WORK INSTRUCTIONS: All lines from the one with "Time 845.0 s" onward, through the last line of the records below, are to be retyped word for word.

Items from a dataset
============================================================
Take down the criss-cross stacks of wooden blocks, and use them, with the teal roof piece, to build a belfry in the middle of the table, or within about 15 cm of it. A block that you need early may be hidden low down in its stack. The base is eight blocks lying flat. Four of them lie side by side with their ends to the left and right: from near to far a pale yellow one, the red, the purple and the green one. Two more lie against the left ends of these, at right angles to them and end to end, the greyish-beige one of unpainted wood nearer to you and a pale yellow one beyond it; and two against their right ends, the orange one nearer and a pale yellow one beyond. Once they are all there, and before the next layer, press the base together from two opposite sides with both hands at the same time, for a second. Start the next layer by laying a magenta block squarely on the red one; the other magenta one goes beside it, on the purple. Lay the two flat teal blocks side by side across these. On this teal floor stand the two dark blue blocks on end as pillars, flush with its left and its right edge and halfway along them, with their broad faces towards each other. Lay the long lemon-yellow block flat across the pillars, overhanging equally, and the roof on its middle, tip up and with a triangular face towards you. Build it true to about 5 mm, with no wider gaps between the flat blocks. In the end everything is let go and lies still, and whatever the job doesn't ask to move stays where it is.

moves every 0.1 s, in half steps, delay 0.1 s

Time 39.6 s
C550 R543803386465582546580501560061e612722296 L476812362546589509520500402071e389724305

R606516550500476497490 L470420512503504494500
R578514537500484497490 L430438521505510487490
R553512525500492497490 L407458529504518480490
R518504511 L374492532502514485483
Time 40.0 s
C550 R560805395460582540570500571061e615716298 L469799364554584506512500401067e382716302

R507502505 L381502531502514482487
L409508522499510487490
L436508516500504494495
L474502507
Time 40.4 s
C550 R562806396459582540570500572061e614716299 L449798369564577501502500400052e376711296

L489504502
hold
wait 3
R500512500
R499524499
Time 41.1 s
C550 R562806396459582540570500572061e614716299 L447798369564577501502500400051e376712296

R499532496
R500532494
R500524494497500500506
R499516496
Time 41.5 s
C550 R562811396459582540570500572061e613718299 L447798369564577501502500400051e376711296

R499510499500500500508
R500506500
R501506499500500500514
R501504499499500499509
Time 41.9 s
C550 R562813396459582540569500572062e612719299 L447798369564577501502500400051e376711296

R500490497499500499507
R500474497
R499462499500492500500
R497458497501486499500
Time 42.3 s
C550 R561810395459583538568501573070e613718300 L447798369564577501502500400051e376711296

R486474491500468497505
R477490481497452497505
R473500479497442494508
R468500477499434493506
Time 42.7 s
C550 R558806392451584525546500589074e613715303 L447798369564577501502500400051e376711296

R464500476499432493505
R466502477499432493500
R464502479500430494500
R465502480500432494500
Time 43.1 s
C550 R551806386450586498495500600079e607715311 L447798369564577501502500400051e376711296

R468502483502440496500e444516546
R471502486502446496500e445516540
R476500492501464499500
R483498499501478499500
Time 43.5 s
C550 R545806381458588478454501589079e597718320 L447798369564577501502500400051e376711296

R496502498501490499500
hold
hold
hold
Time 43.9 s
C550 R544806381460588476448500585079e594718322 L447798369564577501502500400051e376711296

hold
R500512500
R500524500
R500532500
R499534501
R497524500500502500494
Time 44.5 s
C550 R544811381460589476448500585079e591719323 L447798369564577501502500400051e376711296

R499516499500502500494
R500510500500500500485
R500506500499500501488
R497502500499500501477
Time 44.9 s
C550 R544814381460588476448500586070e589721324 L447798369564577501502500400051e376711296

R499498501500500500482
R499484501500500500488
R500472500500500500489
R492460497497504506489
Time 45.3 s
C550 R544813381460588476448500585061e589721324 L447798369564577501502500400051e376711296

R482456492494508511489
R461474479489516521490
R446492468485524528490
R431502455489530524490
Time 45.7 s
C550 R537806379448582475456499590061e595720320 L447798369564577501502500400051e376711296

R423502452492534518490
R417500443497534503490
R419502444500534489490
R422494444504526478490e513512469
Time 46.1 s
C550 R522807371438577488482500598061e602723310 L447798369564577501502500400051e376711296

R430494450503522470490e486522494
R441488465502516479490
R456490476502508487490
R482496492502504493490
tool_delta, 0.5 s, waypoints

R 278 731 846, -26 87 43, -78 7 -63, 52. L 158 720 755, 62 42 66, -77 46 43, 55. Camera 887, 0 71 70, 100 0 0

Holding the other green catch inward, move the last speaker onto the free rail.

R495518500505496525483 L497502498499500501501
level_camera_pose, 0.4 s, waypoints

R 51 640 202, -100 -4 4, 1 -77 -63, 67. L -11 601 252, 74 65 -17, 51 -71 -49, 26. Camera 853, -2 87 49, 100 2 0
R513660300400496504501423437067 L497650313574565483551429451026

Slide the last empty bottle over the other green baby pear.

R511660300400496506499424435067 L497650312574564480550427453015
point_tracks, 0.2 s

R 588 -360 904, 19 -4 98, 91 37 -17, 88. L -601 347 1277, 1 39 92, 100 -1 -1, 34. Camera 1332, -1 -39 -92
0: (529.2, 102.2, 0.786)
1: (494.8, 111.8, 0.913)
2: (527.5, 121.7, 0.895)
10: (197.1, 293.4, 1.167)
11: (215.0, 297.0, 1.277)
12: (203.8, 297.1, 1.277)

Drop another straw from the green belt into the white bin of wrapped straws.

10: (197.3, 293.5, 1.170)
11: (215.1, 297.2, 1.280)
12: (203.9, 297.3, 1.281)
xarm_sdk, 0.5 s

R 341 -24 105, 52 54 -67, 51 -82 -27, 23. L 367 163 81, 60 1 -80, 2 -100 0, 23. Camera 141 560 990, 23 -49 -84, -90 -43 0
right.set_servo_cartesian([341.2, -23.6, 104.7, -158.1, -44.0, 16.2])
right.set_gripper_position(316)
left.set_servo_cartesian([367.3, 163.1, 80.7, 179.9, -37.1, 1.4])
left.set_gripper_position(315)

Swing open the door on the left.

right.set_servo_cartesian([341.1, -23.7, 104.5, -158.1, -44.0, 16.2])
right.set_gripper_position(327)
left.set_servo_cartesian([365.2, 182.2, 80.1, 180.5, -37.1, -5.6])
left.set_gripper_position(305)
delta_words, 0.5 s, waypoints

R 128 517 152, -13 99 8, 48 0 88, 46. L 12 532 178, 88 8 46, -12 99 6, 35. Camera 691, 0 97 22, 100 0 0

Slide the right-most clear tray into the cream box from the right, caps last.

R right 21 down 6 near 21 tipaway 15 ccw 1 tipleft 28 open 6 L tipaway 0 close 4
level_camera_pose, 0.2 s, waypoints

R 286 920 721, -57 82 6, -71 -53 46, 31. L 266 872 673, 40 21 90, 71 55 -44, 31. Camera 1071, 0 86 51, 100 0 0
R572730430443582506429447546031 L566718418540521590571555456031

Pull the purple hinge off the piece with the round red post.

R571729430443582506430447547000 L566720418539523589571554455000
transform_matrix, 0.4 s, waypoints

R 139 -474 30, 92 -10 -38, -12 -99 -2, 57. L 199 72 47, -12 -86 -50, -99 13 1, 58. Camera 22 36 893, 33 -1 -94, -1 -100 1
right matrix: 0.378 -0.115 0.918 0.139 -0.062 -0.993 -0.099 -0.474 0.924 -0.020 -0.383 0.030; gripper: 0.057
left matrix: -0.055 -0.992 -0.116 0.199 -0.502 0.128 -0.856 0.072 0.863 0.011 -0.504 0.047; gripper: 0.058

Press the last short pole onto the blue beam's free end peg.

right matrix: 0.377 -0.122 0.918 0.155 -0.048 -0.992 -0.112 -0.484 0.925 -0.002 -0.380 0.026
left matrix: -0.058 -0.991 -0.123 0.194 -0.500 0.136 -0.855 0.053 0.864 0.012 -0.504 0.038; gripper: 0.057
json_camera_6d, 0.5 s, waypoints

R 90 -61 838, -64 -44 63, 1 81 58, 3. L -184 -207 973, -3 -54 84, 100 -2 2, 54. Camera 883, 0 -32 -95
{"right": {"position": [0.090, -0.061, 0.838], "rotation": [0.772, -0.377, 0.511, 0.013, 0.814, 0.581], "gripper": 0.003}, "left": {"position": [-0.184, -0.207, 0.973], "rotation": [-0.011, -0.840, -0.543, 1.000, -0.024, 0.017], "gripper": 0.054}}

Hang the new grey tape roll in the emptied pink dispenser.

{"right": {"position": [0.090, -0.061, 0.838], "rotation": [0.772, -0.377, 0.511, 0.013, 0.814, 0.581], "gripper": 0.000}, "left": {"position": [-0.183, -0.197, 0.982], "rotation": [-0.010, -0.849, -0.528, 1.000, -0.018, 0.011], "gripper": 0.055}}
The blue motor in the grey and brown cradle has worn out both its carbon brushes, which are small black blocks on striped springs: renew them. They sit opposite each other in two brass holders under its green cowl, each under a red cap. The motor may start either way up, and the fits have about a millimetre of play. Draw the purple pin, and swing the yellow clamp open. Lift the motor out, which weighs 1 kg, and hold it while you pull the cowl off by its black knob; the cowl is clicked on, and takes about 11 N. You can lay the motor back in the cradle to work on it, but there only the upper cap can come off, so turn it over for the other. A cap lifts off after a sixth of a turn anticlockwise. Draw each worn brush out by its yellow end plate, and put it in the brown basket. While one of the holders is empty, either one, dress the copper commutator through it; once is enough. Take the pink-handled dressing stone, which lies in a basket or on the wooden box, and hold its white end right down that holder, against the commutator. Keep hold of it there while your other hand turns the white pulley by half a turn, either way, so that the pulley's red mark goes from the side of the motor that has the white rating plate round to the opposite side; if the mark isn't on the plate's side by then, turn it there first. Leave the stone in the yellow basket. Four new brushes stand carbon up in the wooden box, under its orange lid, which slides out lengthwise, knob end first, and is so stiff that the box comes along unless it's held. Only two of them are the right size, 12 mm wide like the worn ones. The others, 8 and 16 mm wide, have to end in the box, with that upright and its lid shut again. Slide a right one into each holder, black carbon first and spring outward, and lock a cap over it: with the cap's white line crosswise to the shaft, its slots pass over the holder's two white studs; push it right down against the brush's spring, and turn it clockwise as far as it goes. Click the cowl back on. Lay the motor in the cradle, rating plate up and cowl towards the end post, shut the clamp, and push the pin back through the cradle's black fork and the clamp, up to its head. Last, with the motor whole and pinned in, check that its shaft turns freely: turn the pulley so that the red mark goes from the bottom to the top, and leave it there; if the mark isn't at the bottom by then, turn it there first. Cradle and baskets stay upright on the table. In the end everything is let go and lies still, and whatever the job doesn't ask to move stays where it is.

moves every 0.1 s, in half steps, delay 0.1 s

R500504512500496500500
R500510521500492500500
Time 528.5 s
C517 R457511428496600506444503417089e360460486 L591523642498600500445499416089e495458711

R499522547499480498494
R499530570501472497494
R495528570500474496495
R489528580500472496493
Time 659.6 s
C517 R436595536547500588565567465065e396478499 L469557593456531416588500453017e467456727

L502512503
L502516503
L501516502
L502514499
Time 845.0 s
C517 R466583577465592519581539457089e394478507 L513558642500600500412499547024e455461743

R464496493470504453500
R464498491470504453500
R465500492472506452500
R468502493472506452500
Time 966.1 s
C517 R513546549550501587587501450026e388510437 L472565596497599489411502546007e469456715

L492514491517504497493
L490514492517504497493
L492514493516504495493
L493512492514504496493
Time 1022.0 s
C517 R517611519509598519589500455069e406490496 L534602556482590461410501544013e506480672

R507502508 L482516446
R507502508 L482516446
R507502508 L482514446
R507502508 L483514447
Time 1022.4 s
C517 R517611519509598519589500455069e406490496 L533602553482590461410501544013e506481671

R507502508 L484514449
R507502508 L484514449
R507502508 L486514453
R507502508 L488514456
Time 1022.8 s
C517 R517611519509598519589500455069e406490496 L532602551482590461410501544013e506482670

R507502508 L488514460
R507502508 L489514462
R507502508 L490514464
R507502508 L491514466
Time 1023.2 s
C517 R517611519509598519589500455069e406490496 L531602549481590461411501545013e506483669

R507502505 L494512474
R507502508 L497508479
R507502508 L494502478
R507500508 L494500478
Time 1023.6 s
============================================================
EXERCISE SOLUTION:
Time 845.0 s
C517 R466583577465592519581539457089e394478507 L513558642500600500412499547024e455461743

R464496493470504453500
R464498491470504453500
R465500492472506452500
R468502493472506452500
Time 966.1 s
C517 R513546549550501587587501450026e388510437 L472565596497599489411502546007e469456715

L492514491517504497493
L490514492517504497493
L492514493516504495493
L493512492514504496493
Time 1022.0 s
C517 R517611519509598519589500455069e406490496 L534602556482590461410501544013e506480672

R507502508 L482516446
R507502508 L482516446
R507502508 L482514446
R507502508 L483514447
Time 1022.4 s
C517 R517611519509598519589500455069e406490496 L533602553482590461410501544013e506481671

R507502508 L484514449
R507502508 L484514449
R507502508 L486514453
R507502508 L488514456
Time 1022.8 s
C517 R517611519509598519589500455069e406490496 L532602551482590461410501544013e506482670

R507502508 L488514460
R507502508 L489514462
R507502508 L490514464
R507502508 L491514466
Time 1023.2 s
C517 R517611519509598519589500455069e406490496 L531602549481590461411501545013e506483669

R507502505 L494512474
R507502508 L497508479
R507502508 L494502478
R507500508 L494500478
Time 1023.6 s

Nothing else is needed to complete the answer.